Infections, inflammations, circulation problems, tumours or at many times referred pain (pain coming from another source and being felt in pelvic area) may be the cause. A series of different specialist evaluations may be needed to sort this out. Urologists can check the urinary system causes. Gynaecologist can check out the uterus, ovaries and ovarian tubes to rule out any infection, inflammations and malignancies.

A thorough pelvic exam, different samples evaluation, ultrasound, X-Ray, CT scan or MRI may be needed to evaluate this condition. At time, maybe many times, we do all of these and there is nothing to be found. A big portion of this last group are pelvic Neuropathic pain. It means that although the structures are normal,and that is why all the tests are negative, the nerves are not functioning normally. For this condition the treatment would be to calm down the nerve by different medications used in neuropathic pain like anti-epileptics or anti-depressants or to do some injections to block the irritated nerve.

Patients can do pelvic floor exercises by contracting and releasing the muscles of pelvic area to increase the circulation and improve the core muscles of that area to support the management of pain. These exercises are found to be very helpful in long term.

It is a difficult condition and needs a lot of patience to manage.

Dr. Kevin ROD

Wednesday, June 1, 2011


Many of chronic pain patients are forced into poverty. There are many employed and productive people who get injured or develop a condition that leads into chronic pain. Once chronic pain is settled, productivity and ability to work decreases. Most of us think being poor or homeless is so far or remote from us. In reality, most of members of any society are only a couple of pay checks far from falling into poverty. Chronic pain on its own is difficult to handle. Add poverty, losing ability to work and keep the house or other belongings to it, then we have a disaster. But rich or poor, we have to treat and manage the chronic pain condition.

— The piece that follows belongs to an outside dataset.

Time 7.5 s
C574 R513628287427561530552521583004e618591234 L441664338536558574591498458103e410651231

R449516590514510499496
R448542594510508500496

We talk a lot about multi-disciplinary pain management, but all or most of these disciplines of therapy cost money. What to do in this situation? There have been lot of evidence coming out lately on the positive role of self management in chronic pain. If we can learn about what better choices we can make within our budget about our diet, learn to exercise and practice meditation and relaxation exercise, most of medical conditions would be better controlled, including chronic pain. When the down turn in economy happened a few years ago, I worked on developing a self management guide for patients who could not afford to pay for different therapies and we would give the guide to any body in need free of charge. What is important is that I observed a lot of treatment outcome improvement within the group that used and practiced the guide recommendations.

Self management can be one of the ways to fight the effect of poverty on our pain.